Minister of Education
- In office 1976–1984
- Appointed by: Raúl Castro
- President: Fidel Castro

Deputy Minister of Education
- In office 1974–1976
- Appointed by: Raúl Castro
- President: Fidel Castro
- Preceded by: Position established

Personal details
- Born: 10 September 1929 Santiago de Cuba, Cuba
- Died: 23 January 2020 (aged 90) Havana, Cuba
- Party: Communist Party of Cuba
- Spouse: José Ramón Fernández
- Education: University of Oriente (Cuba)
- Awards: Order of Playa Girón

Military service
- Allegiance: Republic of Cuba
- Branch/service: Cuban Revolutionary Army, Cuban Revolutionary Armed Forces
- Years of service: 1953–1970
- Rank: Captain
- Battles/wars: Cuban Revolution

= Asela de los Santos =

Cuban revolutionary and educator (1929–2020)

Asela de los Santos Tamayo (10 September 1929 – 23 January 2020) was a Cuban teacher, revolutionary leader and politician. She was a cofounder and the secretary general of the Federation of Cuban Women (FMC). She served as Deputy Minister, then First Minister of Education in the government of the Communist Party of Cuba.

== Early life ==
De los Santos was born on 10 September 1929 in Santiago de Cuba, Cuba.

De los Santos studied to became a teacher at the University of Oriente (now known as the University of Santiago de Cuba).

As a student, de los Santos became politically active against the U.S. aligned Fulgencio Batista dictatorship.

== Revolutionary activity ==
After the 1953 attack on the Moncada Barracks by the 26th of July Movement, which sparked the Cuban Revolution, de los Santos joined the Cuban Revolutionary Army. She helped the surviving fighters from the Moncada Barracks action and taught soldiers to read.

In November 1956, de los Santos was one of the organisers of an armed action in Santiago de Cuba, then in 1957 transported fighters to join Fidel Castro in the Sierra Maestra mountain range with fellow revolutionaries Celia Sánchez and Vilma Espín.

At the 2012 Havana Book Fair, de los Santos said of this time that:

== Governmental roles ==
After the victory of the Cuban Revolution, de los Santos took responsibility for education in all of the Oriente province. From 1966 to 1970, she was director of education for the Cuban Revolutionary Armed Forces, holding the rank of Captain and organising the education of both rural children in reopened local schools and all illiterate soldiers in combatant study groups.

De los Santos was one of the founder members of the Communist Party of Cuba, served on the Party Central Committee for three terms (1975–1991) and was appointed by Raúl Castro to serve as the Deputy Minister of Education in 1974, then as Minister of Education in 1979. In these roles she played a central part in the national Cuban Literacy Program and met with Ethiopian Minister of Education, Goshu Wolde, when he led a delegation in 1979 to study Cuban teaching methods.

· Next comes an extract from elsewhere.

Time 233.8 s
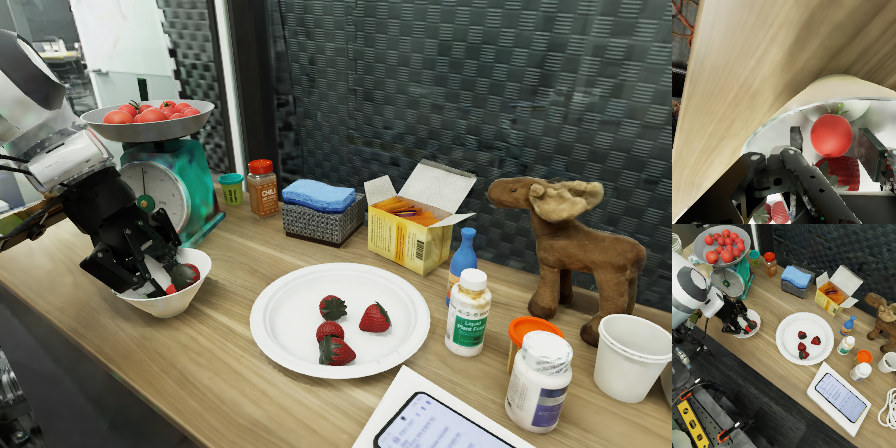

With Espín, de los Santos was a cofounder of the Federation of Cuban Women (FMC), established in 1960, and served as the general secretary of the organisation. In 1960, when sugar mills and cane fields were under attack across Cuba shortly before the Bay of Pigs invasion, the Federation of Cuban Women created the Emergency Medical Response Brigades to mobilize women against counter-revolution. She was also a member of the national leadership of the Association of Combatants of the Cuban Revolution (ACRC).

In January 1966, de los Santos attended the Tricontinental Conference of African, Asian, and Latin American Peoples in Havana, Cuba.

== Marriage ==
De los Santos married José Ramón Fernández, a fellow founding member of the Communist Party of Cuba and the commander of Cuban defences during the Bay of Pigs invasion in April 1961. He was awarded the title of Hero of the Republic of Cuba. She was widowed in 2019.

== Later life ==
When her comrade Espín died in 2007, de los Santos spoke at her funeral.

In 2009, de los Santos was awarded with the Order of Playa Girón.

After the death of Fidel Castro in 2016, Raúl Castro appointed her as the Honorary Chair for the Study of the Thought and Work of Fidel Castro, which aimed to "promote the legacy" of the former Cuban leader.

== Death ==
De los Santos died on 23 January 2020 in Havana, aged 90. Her funeral was presided over by Raúl Castro, then First Secretary of the Communist Party of Cuba, and Miguel Díaz-Canel Bermúdez, President of the Republic of Cuba. Her ashes were interred at the Veterans Pantheon in the Colón Necrópolis in Vedado, Havana.